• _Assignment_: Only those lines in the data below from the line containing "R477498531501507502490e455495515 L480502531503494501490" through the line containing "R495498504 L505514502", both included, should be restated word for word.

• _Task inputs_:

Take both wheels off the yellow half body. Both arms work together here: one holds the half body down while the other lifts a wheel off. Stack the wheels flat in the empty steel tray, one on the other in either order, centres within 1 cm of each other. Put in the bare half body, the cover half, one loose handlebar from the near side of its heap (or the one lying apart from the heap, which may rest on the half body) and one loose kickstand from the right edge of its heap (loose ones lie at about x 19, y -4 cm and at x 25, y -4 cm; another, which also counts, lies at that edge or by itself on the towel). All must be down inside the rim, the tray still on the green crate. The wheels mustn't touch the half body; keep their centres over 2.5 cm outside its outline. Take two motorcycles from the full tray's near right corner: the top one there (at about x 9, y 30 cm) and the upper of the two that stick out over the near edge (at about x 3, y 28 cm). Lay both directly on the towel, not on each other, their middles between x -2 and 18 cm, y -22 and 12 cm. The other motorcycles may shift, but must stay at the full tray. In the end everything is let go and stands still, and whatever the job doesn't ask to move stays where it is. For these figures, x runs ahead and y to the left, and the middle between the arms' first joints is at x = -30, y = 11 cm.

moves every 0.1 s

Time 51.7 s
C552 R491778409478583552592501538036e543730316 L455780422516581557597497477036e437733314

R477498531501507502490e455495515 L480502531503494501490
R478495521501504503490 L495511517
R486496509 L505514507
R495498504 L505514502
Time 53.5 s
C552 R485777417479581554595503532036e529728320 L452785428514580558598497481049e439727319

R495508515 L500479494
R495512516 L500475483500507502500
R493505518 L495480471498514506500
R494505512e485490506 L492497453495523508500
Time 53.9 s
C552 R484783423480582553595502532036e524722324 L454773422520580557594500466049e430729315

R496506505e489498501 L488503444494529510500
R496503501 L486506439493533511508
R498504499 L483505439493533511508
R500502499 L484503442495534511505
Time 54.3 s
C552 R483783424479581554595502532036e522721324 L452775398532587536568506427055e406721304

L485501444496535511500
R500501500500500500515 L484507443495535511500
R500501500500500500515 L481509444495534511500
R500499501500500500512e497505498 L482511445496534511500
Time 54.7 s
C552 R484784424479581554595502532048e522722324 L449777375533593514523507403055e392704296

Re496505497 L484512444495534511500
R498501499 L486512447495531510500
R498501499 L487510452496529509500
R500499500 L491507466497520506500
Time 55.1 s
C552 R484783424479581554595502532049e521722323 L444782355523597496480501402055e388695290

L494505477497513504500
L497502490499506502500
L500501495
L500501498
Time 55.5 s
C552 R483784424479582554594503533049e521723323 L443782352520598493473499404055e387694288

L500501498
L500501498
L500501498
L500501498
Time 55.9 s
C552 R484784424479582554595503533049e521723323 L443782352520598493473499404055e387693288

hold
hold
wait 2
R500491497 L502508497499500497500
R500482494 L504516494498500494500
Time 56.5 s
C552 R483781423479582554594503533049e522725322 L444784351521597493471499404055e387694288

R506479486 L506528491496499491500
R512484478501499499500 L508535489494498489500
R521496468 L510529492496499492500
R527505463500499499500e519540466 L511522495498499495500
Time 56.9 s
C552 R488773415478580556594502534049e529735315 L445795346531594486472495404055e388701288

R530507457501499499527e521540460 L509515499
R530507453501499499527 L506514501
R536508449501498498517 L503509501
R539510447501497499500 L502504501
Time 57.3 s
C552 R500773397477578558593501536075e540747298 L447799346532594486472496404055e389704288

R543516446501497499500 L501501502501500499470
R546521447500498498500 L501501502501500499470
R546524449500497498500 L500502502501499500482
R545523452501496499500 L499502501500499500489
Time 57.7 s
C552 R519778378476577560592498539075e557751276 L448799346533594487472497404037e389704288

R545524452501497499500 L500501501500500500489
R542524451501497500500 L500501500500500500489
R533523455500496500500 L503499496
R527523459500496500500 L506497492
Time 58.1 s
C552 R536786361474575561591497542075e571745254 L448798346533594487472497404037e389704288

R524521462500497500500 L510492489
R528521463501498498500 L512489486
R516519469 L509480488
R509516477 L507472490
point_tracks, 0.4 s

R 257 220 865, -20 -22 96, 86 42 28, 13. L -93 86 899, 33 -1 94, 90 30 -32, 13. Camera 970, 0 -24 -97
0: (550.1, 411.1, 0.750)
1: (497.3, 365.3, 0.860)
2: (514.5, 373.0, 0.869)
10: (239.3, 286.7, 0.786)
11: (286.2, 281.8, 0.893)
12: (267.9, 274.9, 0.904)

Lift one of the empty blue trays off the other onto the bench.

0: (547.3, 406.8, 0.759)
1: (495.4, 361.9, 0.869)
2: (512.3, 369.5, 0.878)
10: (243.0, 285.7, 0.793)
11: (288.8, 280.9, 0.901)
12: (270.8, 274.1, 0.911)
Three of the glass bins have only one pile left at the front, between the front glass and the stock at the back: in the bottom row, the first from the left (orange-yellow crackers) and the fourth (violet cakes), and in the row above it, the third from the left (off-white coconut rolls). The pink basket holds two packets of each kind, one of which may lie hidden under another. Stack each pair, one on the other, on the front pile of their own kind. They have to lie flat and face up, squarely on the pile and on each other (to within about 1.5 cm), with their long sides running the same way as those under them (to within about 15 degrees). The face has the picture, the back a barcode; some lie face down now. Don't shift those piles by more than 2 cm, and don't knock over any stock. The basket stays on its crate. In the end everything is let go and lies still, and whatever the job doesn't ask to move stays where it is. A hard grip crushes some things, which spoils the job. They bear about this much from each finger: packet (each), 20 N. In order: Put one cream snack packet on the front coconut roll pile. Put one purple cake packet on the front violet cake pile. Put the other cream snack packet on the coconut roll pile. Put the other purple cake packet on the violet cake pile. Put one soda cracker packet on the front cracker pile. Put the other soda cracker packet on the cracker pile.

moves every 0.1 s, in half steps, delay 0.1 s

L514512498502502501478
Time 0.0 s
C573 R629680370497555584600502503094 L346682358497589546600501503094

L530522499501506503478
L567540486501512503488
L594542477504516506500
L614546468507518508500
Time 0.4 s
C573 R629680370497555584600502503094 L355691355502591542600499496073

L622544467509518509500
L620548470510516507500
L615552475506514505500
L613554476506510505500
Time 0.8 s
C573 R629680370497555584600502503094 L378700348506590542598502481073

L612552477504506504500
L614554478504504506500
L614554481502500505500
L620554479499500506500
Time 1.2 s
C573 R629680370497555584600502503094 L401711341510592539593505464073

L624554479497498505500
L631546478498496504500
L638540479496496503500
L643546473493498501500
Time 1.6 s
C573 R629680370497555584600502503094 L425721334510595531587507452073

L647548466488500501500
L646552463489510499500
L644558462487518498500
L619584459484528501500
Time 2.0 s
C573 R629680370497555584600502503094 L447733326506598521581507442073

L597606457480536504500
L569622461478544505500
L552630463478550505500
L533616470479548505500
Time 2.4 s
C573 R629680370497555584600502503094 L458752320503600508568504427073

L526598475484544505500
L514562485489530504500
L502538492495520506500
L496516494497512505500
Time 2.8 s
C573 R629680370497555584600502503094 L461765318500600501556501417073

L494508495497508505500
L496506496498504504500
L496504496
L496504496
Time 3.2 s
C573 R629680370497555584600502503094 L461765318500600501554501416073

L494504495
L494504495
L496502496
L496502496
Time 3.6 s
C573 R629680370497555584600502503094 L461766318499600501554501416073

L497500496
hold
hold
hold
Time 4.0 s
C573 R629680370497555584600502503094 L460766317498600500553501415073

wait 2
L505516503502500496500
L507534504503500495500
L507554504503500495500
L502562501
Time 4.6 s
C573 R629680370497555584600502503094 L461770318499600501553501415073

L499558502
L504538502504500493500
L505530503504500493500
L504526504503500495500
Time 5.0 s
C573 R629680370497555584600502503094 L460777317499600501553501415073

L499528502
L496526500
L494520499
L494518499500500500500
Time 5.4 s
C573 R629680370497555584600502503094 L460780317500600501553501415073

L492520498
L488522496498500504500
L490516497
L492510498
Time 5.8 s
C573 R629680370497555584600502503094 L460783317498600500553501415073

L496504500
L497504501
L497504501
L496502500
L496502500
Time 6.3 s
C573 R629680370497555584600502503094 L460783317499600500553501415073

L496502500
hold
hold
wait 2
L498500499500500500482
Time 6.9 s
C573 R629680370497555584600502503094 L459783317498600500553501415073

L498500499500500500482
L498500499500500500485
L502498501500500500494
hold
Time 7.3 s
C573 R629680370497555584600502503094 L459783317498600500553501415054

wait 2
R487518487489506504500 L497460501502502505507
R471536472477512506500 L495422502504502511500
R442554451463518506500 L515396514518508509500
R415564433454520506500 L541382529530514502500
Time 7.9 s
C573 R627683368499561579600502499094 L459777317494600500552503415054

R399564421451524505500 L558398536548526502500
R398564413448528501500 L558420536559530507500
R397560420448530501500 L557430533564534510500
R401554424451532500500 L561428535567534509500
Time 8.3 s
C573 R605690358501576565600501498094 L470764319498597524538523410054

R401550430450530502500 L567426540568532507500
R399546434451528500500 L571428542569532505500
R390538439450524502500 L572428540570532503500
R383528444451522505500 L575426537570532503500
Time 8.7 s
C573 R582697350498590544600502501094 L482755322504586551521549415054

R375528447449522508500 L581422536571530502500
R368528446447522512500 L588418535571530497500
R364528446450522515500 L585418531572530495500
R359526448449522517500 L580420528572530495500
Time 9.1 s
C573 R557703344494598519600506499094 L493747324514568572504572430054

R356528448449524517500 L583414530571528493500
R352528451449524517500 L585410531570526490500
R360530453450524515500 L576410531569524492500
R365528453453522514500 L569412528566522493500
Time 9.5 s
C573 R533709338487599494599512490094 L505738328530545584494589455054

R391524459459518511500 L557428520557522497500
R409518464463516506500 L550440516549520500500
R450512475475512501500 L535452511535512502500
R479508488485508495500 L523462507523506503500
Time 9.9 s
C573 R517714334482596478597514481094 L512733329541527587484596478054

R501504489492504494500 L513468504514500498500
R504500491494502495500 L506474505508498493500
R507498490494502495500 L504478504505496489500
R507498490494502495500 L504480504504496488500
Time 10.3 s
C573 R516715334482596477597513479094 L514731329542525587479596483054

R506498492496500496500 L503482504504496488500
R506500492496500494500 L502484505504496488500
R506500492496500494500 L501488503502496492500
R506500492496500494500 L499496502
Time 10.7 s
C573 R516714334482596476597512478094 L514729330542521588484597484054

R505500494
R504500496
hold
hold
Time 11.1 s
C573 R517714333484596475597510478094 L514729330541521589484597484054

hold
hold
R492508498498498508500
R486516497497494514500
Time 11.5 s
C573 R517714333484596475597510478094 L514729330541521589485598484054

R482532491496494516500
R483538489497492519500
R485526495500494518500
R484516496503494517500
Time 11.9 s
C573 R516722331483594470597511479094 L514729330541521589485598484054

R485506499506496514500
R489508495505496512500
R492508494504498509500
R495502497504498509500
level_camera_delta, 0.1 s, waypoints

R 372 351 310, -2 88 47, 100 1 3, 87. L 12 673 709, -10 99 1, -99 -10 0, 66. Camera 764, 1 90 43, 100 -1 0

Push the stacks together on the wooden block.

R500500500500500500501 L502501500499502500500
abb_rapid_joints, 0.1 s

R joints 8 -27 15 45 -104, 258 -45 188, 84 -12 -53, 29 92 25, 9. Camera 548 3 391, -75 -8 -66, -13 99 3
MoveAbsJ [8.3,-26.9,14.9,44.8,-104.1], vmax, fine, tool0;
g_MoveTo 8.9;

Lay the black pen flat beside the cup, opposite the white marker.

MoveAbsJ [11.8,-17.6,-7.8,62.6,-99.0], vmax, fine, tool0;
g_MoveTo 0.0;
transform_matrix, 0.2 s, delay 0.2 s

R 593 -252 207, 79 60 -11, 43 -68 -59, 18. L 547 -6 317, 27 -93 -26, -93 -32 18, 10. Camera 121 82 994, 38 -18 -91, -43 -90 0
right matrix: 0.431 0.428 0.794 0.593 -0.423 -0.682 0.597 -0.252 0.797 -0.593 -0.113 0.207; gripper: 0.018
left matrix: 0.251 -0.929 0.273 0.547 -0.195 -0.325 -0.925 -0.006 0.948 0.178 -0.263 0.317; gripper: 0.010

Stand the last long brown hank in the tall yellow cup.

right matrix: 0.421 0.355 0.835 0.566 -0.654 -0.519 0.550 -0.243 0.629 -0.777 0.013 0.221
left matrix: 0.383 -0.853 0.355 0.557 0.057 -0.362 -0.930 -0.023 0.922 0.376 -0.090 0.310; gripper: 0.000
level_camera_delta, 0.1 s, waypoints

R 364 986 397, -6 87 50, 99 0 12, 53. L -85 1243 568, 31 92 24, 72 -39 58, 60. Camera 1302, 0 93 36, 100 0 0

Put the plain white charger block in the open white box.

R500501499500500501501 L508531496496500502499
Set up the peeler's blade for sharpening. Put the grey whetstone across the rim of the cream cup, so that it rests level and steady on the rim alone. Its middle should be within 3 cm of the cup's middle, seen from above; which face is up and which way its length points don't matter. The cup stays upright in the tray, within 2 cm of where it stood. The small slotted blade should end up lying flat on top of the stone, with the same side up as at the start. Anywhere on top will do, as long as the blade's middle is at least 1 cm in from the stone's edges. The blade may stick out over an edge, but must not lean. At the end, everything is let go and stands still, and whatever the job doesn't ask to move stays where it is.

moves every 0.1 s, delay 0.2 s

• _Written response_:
R477498531501507502490e455495515 L480502531503494501490
R478495521501504503490 L495511517
R486496509 L505514507
R495498504 L505514502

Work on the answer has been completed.